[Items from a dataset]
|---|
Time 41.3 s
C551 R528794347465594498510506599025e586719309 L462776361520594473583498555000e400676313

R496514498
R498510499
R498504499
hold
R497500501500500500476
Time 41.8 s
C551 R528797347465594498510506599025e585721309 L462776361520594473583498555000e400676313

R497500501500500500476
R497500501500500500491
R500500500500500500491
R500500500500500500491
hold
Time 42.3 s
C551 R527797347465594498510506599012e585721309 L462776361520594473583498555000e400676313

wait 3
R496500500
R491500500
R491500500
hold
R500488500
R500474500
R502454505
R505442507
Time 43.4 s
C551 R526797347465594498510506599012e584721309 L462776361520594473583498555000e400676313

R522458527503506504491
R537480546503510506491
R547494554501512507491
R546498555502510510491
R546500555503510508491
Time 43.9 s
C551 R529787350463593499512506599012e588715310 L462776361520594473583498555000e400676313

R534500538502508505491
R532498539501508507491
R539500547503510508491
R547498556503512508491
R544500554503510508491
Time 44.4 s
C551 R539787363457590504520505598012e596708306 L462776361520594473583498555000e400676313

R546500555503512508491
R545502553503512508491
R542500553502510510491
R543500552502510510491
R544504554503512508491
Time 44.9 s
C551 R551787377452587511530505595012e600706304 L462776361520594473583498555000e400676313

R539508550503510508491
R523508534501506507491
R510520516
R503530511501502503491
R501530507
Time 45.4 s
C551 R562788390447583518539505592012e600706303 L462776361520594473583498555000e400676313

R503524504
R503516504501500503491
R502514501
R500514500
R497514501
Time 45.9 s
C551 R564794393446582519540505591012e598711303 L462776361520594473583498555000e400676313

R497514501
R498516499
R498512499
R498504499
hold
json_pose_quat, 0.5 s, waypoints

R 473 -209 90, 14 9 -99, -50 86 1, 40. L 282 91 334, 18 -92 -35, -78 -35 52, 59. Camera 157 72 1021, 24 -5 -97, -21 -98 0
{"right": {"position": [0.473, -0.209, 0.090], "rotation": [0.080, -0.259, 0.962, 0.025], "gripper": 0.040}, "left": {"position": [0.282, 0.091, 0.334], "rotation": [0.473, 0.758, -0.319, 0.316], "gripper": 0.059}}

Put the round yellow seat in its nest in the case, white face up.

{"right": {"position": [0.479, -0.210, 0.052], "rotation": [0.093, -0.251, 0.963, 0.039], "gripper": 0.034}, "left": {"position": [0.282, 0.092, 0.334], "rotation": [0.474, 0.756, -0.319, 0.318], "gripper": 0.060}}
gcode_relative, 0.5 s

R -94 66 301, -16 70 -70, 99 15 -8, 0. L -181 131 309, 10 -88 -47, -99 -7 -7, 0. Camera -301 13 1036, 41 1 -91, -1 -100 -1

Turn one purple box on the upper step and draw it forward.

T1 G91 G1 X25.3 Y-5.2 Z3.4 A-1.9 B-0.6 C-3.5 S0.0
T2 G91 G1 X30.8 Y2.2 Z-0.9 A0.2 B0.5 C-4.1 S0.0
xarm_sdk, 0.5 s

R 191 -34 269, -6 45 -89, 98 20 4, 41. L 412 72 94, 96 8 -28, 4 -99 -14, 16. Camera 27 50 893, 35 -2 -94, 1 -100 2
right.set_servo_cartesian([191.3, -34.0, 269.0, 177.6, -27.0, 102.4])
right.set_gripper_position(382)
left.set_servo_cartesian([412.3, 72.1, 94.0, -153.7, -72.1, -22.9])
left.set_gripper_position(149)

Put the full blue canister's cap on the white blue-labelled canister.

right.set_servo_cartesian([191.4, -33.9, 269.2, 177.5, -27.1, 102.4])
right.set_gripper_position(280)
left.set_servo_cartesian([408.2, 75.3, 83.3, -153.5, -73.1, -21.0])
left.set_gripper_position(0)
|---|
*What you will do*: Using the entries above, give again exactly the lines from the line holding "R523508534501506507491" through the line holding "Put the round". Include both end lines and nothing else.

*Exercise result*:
R523508534501506507491
R510520516
R503530511501502503491
R501530507
Time 45.4 s
C551 R562788390447583518539505592012e600706303 L462776361520594473583498555000e400676313

R503524504
R503516504501500503491
R502514501
R500514500
R497514501
Time 45.9 s
C551 R564794393446582519540505591012e598711303 L462776361520594473583498555000e400676313

R497514501
R498516499
R498512499
R498504499
hold
json_pose_quat, 0.5 s, waypoints

R 473 -209 90, 14 9 -99, -50 86 1, 40. L 282 91 334, 18 -92 -35, -78 -35 52, 59. Camera 157 72 1021, 24 -5 -97, -21 -98 0
{"right": {"position": [0.473, -0.209, 0.090], "rotation": [0.080, -0.259, 0.962, 0.025], "gripper": 0.040}, "left": {"position": [0.282, 0.091, 0.334], "rotation": [0.473, 0.758, -0.319, 0.316], "gripper": 0.059}}

Put the round yellow seat in its nest in the case, white face up.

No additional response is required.